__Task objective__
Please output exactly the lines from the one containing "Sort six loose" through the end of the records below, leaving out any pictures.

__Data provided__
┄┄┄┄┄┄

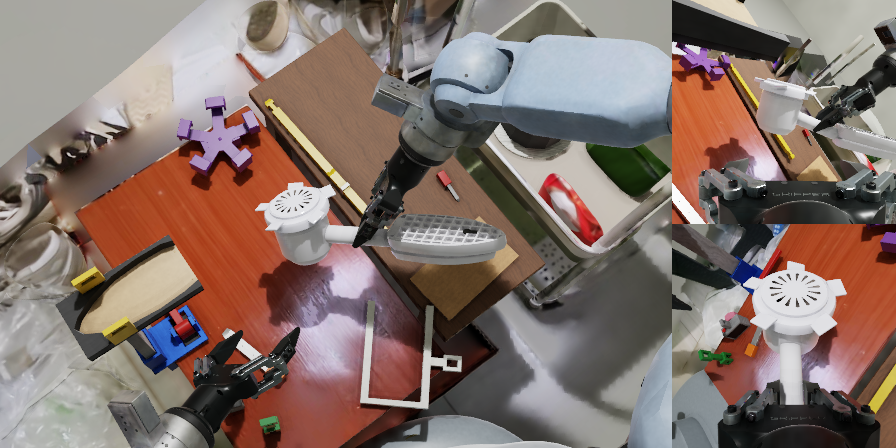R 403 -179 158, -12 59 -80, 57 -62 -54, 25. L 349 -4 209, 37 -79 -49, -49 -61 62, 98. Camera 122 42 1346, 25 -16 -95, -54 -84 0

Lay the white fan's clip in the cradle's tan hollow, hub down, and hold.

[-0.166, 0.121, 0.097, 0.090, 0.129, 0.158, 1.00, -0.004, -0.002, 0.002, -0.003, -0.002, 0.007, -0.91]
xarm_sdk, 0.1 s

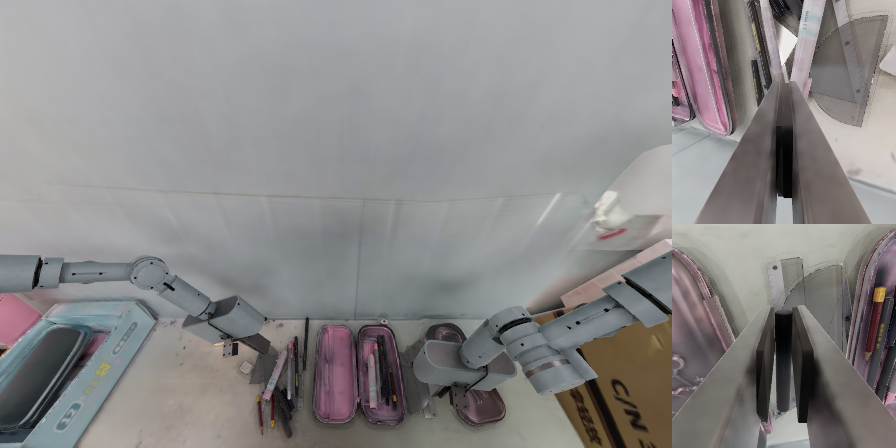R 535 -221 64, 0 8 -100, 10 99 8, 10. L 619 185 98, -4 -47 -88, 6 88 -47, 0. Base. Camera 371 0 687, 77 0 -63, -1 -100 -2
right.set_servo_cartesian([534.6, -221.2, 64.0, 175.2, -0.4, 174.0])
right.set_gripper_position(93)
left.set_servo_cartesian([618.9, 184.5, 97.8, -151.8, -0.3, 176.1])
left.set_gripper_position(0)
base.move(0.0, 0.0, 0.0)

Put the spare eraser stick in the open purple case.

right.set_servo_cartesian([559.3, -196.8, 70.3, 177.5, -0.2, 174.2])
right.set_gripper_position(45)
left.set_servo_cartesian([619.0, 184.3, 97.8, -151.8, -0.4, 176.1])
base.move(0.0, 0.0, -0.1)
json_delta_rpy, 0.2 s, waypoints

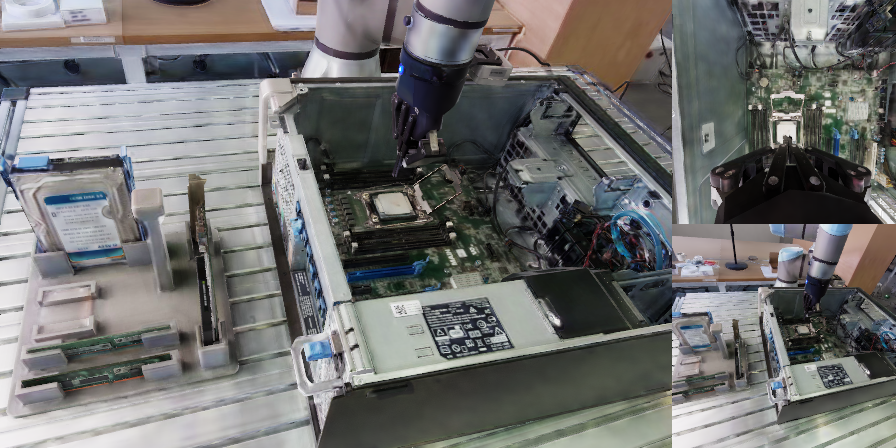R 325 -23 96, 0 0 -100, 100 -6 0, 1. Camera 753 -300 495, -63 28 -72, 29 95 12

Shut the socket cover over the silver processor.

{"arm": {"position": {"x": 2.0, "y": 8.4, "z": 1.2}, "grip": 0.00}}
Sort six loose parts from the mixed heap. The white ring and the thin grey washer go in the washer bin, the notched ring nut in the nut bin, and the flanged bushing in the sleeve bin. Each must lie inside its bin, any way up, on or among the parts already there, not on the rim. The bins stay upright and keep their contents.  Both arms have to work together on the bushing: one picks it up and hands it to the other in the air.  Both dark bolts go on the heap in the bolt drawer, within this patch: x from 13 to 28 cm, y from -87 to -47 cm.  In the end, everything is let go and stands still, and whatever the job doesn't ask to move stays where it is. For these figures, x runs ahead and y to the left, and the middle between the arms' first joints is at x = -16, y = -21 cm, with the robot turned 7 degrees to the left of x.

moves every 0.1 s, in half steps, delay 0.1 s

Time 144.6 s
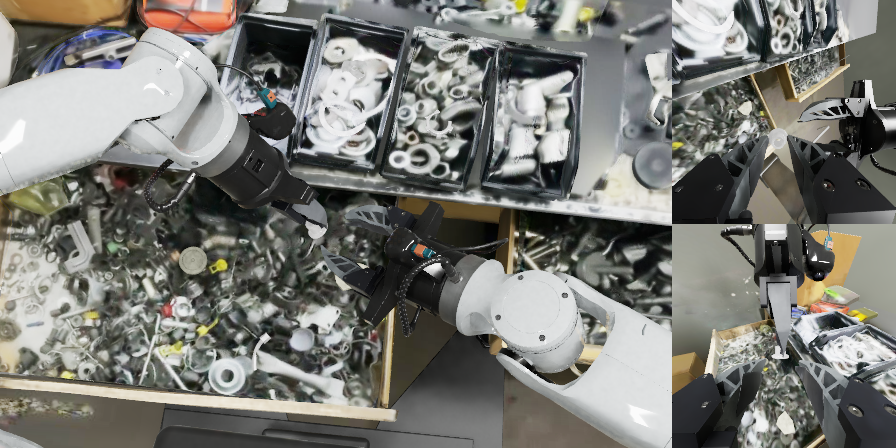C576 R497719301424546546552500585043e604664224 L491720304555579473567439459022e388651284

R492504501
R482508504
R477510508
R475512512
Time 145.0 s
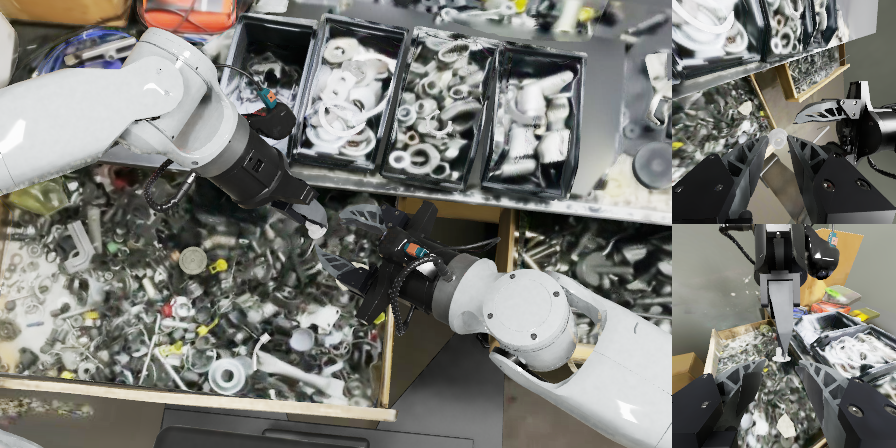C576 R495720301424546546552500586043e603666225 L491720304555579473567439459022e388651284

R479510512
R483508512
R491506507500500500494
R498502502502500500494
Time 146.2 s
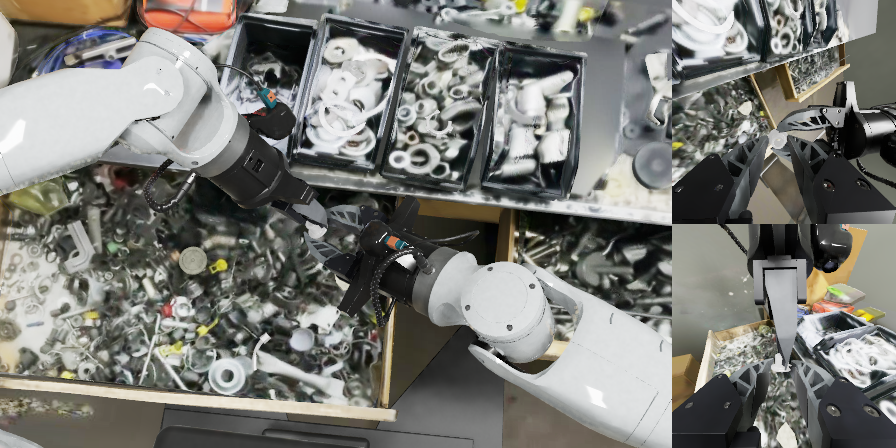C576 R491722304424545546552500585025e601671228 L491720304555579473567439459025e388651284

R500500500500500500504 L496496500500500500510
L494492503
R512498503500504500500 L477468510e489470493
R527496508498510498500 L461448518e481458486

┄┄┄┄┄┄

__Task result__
Sort six loose parts from the mixed heap. The white ring and the thin grey washer go in the washer bin, the notched ring nut in the nut bin, and the flanged bushing in the sleeve bin. Each must lie inside its bin, any way up, on or among the parts already there, not on the rim. The bins stay upright and keep their contents.  Both arms have to work together on the bushing: one picks it up and hands it to the other in the air.  Both dark bolts go on the heap in the bolt drawer, within this patch: x from 13 to 28 cm, y from -87 to -47 cm.  In the end, everything is let go and stands still, and whatever the job doesn't ask to move stays where it is. For these figures, x runs ahead and y to the left, and the middle between the arms' first joints is at x = -16, y = -21 cm, with the robot turned 7 degrees to the left of x.

moves every 0.1 s, in half steps, delay 0.1 s

Time 144.6 s
C576 R497719301424546546552500585043e604664224 L491720304555579473567439459022e388651284

R492504501
R482508504
R477510508
R475512512
Time 145.0 s
C576 R495720301424546546552500586043e603666225 L491720304555579473567439459022e388651284

R479510512
R483508512
R491506507500500500494
R498502502502500500494
Time 146.2 s
C576 R491722304424545546552500585025e601671228 L491720304555579473567439459025e388651284

R500500500500500500504 L496496500500500500510
L494492503
R512498503500504500500 L477468510e489470493
R527496508498510498500 L461448518e481458486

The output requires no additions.